Superconducting nano-scale wires: Scientists from Bar-Ilan University, Israel, supported by U.S. Department of Energy’s (DOE) at Brookhaven National Laboratory are producing superconducting nano-scale wires to facilitate faster and more powerful electronic devices.

Small Scale

Window mounted solar panels: Designers, Kyuho Song & Boa Oh have developed a small window mounted solar panel. Its called the Window Socket and it pulls solar power to an internal battery, which can be either used immediately or saved for use during night time or when there is no sun. After 8 hours of charging, the socket provides the user with 10 hours of electricity.

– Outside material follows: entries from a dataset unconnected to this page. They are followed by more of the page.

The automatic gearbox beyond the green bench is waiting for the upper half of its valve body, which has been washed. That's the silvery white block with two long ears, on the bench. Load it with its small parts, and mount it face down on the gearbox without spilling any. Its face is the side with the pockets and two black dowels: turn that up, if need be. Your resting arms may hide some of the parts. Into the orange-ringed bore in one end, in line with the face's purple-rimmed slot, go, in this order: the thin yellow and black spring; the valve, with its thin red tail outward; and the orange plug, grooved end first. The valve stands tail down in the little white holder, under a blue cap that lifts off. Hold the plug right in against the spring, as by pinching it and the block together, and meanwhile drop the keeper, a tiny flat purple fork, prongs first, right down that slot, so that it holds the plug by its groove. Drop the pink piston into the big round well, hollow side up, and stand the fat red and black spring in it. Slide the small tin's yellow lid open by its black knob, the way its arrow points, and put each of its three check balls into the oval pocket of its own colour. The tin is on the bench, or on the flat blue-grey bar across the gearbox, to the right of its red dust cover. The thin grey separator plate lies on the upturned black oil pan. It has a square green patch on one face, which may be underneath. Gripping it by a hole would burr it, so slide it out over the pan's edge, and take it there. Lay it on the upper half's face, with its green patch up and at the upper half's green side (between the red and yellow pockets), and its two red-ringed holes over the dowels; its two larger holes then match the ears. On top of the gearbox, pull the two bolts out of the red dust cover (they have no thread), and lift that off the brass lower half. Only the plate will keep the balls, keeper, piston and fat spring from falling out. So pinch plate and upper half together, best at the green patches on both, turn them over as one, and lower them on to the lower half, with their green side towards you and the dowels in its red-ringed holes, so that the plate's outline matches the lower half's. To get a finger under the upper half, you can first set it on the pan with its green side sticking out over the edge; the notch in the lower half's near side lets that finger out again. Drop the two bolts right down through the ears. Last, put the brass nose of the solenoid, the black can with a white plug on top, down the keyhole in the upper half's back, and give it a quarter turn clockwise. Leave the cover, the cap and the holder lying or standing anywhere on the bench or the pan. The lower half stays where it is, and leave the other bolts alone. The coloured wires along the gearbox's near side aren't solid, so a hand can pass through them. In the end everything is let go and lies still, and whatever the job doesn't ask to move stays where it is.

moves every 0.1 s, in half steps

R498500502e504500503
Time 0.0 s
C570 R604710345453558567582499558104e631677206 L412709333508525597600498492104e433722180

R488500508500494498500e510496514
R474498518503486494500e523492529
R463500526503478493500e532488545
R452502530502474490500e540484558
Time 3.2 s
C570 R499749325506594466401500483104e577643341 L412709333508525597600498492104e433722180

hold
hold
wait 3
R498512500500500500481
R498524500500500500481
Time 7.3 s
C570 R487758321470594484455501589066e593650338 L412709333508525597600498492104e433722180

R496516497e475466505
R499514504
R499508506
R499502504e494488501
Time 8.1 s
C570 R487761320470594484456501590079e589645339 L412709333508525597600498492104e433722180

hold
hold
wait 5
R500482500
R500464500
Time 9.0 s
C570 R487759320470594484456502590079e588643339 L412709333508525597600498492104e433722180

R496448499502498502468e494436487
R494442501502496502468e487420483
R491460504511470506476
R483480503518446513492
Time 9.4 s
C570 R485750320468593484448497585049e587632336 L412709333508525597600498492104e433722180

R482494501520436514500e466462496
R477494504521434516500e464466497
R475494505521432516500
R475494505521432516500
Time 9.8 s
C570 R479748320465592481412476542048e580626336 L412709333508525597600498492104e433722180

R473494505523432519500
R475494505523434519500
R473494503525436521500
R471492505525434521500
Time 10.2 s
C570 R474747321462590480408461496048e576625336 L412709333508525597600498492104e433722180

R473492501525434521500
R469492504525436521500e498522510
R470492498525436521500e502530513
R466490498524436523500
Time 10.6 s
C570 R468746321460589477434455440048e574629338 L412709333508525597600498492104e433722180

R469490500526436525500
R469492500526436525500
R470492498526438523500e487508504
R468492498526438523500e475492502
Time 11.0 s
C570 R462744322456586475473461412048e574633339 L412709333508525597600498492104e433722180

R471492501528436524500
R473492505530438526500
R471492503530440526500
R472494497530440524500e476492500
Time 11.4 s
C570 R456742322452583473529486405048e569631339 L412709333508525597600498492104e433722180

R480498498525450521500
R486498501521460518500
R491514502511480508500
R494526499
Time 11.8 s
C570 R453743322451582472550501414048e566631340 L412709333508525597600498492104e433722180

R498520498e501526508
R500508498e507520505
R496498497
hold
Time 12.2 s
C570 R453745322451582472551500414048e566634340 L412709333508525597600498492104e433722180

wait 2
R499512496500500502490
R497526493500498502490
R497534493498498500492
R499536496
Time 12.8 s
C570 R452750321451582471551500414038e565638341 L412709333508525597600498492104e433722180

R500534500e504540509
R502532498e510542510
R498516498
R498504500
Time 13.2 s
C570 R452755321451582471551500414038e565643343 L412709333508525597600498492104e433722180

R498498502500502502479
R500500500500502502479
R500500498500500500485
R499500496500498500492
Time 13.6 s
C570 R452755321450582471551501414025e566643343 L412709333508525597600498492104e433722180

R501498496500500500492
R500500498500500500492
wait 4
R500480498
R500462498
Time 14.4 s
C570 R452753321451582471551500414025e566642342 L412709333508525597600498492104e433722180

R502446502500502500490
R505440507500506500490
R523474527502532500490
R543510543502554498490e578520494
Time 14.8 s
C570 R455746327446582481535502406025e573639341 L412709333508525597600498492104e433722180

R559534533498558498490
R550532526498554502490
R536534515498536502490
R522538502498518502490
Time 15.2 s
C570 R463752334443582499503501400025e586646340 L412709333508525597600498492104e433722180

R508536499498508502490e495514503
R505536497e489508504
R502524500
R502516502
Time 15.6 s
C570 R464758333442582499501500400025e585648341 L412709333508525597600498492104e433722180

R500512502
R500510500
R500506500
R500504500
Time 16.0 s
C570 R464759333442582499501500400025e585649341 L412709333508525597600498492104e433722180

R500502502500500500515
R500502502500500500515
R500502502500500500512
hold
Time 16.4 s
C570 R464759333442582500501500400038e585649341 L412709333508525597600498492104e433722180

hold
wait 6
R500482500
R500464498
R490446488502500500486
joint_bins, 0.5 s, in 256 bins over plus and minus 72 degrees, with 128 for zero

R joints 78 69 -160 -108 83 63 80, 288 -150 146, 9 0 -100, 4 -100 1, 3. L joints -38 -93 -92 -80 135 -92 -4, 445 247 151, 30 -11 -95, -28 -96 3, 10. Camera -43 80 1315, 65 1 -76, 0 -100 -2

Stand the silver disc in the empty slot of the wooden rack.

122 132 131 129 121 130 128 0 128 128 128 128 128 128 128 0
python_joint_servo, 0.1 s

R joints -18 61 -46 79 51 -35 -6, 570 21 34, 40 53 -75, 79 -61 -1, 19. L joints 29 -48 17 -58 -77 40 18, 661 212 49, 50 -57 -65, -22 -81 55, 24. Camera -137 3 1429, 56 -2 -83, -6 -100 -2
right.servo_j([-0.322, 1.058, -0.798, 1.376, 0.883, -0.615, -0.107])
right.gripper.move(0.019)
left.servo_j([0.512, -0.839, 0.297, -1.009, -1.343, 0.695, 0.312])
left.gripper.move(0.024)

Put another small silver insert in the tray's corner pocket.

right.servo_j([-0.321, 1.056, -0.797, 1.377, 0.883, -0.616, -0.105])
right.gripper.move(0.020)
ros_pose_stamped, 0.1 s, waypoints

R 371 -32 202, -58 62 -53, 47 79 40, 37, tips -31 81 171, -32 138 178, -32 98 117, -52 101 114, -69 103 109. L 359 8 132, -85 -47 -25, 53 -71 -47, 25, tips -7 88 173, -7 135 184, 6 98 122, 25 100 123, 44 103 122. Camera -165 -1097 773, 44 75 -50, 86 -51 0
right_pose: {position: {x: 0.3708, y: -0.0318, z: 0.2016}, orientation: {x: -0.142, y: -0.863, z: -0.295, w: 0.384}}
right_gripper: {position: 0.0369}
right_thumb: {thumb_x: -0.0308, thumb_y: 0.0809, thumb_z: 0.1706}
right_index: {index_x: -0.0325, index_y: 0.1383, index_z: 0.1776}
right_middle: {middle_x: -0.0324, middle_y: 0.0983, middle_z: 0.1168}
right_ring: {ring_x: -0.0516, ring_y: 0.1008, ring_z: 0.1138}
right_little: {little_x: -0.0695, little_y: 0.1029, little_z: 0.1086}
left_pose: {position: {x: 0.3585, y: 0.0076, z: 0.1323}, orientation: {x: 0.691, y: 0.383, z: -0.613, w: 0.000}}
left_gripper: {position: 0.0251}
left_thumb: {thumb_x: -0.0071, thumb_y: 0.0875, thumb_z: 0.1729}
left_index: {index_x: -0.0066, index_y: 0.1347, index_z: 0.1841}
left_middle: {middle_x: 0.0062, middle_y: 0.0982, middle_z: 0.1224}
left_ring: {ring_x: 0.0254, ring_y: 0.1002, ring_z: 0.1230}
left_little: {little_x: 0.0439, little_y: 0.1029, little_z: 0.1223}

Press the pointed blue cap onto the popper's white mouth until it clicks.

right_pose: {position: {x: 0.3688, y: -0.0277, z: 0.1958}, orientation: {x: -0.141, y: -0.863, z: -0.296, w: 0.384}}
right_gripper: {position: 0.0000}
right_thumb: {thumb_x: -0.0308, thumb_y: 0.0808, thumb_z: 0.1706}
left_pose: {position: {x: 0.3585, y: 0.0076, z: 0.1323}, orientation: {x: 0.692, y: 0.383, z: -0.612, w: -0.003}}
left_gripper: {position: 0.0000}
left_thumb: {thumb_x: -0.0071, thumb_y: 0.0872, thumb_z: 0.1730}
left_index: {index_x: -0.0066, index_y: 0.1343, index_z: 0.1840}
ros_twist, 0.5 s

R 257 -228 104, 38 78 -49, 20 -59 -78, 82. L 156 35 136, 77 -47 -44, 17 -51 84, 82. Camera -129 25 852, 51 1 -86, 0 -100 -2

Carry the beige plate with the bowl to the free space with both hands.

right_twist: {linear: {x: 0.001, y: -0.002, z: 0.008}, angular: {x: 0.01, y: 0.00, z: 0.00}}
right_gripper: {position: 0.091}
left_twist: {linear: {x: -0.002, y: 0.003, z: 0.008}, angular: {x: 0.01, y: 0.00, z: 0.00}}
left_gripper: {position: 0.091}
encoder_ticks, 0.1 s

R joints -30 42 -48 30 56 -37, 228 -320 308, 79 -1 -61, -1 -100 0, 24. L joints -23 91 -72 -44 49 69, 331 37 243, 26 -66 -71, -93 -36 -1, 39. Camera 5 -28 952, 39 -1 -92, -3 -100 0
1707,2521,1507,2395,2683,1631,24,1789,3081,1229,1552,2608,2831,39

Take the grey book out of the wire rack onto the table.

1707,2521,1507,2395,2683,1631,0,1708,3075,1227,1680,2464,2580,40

Portable Wind Power: There are several “back-pack” style devices that are on the market including the Rose Wind Turbine. This turbine is a small portable device that fits neatly into the trunk of a car.

Hydrogen

Electrocatalysts that can be used in electrolyzers: Researchers at the University of Calgary are using electrocatalysts that can be used in electrolyzers, which can generate hydrogen. This relatively less expensive approach can create hydrogen energy generated from solar panels or wind turbines.  It can then be used when there is no sun or no wind. The Calgary Researchers have already formed a company, named FireWater Fuel, to commercialize the new catalysts. They hope to have a prototype soon.

No Catalyst: A new process is being tested by chemical engineers at Purdue University to get cost effective hydrogen production at fuel-cell temperature-level without the need for a catalyst.

Photosynthesis: Scientists from the University of Tennessee, Knoxville, and Oak Ridge National Laboratory are  working on a type of photosynthesis as a way to split water into hydrogen and oxygen.

Most of these technologies will never get off the ground to become commercially viable. However, renewable energy innovation is ongoing and we are finding ways of improving existing technologies or developing entirely new sources of clean power. It takes some imagination, but it is important to allow ourselves to see beyond the technological limitations we face today. The key is to think outside the box and not envision a future limited by the technologies of today.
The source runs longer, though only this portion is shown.